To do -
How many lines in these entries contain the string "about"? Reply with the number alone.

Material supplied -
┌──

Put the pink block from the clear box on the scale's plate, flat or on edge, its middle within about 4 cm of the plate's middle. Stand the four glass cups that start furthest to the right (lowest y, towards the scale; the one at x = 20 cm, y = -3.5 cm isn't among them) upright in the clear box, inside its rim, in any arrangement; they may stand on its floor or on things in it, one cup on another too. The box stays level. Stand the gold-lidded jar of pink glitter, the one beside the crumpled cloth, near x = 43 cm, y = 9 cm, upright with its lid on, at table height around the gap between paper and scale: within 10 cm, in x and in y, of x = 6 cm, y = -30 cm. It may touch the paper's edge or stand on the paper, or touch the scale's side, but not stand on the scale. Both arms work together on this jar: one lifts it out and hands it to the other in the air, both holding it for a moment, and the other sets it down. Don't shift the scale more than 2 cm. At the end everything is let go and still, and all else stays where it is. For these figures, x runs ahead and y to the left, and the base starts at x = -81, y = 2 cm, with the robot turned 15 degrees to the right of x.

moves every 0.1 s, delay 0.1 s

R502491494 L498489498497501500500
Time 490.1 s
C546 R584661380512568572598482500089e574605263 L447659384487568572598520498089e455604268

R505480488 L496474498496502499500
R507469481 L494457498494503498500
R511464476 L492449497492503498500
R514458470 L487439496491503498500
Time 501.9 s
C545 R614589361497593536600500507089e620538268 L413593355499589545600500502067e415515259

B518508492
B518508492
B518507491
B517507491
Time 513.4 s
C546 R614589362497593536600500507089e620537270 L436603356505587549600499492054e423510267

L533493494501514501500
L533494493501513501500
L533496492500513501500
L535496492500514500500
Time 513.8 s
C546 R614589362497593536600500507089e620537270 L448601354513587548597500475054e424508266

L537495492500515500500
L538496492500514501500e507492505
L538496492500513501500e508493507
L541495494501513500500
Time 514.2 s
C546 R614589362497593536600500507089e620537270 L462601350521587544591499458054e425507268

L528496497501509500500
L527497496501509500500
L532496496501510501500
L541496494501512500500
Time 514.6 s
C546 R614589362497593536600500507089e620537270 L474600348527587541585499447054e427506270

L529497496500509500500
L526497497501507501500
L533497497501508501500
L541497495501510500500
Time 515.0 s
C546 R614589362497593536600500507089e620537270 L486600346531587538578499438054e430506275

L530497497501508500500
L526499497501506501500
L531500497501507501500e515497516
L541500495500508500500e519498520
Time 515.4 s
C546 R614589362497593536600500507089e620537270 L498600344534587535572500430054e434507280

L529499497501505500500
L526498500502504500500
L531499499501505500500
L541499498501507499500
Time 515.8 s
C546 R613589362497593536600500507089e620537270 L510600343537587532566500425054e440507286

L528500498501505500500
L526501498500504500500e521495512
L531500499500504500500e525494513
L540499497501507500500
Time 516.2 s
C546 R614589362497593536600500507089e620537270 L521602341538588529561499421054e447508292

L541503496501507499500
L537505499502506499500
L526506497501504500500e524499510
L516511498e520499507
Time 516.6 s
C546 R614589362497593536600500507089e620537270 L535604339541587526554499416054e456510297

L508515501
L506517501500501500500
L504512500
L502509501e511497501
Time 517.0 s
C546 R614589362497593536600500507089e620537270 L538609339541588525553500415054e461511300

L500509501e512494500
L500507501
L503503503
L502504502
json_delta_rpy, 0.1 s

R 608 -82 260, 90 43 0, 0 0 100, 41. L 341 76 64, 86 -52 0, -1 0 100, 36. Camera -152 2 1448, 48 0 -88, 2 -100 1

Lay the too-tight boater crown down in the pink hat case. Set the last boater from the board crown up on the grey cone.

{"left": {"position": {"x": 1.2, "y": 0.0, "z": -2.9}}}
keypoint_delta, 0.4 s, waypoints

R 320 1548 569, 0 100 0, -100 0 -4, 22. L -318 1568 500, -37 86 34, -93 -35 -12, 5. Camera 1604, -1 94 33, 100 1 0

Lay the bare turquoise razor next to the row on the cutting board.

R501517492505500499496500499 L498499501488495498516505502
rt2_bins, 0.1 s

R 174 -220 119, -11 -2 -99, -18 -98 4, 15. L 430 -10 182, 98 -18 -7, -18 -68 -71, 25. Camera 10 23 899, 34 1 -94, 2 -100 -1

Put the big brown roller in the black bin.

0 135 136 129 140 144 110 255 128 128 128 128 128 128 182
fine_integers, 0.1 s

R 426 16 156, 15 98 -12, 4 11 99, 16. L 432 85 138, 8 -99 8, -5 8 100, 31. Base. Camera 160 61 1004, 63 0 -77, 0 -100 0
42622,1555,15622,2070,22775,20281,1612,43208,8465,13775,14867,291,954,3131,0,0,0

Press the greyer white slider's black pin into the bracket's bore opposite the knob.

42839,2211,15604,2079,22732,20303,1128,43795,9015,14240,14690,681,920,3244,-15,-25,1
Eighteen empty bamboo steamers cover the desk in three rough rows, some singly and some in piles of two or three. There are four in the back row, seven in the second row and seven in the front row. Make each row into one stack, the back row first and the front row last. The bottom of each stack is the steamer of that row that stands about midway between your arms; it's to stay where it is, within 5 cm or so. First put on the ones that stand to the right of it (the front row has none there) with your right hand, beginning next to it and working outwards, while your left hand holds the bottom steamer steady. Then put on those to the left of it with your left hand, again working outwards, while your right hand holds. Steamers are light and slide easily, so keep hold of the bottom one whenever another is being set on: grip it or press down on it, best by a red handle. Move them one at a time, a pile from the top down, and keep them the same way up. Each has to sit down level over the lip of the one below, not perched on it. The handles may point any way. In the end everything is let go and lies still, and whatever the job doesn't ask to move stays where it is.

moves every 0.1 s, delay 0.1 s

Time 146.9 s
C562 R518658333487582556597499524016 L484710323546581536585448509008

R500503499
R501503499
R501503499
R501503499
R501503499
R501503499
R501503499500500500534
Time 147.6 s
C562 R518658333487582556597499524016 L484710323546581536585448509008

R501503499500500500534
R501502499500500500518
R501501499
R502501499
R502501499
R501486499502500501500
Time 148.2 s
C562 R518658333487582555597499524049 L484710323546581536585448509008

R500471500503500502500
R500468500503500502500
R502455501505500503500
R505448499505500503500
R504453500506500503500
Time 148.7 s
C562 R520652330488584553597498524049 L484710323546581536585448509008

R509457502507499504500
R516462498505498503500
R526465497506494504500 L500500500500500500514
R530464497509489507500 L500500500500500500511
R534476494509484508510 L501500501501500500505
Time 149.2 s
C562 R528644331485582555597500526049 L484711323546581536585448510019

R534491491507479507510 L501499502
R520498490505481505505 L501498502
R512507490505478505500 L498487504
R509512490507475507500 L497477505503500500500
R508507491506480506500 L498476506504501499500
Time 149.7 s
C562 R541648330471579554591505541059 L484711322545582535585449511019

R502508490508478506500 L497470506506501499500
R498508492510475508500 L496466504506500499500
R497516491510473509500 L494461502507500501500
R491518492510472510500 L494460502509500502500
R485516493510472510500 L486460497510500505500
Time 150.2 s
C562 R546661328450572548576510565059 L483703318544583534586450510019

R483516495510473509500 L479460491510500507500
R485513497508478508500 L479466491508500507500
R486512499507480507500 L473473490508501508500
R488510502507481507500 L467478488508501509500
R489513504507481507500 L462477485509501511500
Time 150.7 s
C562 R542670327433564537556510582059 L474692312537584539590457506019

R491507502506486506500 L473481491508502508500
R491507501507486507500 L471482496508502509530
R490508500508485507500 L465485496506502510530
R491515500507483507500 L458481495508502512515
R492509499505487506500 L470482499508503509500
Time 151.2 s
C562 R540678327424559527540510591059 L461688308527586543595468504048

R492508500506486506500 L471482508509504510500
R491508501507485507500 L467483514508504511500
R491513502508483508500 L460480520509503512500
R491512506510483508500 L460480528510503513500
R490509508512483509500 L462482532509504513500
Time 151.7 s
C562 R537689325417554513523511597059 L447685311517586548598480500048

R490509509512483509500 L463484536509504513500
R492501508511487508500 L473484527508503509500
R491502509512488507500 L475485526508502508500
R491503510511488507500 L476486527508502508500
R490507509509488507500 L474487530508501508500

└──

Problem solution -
2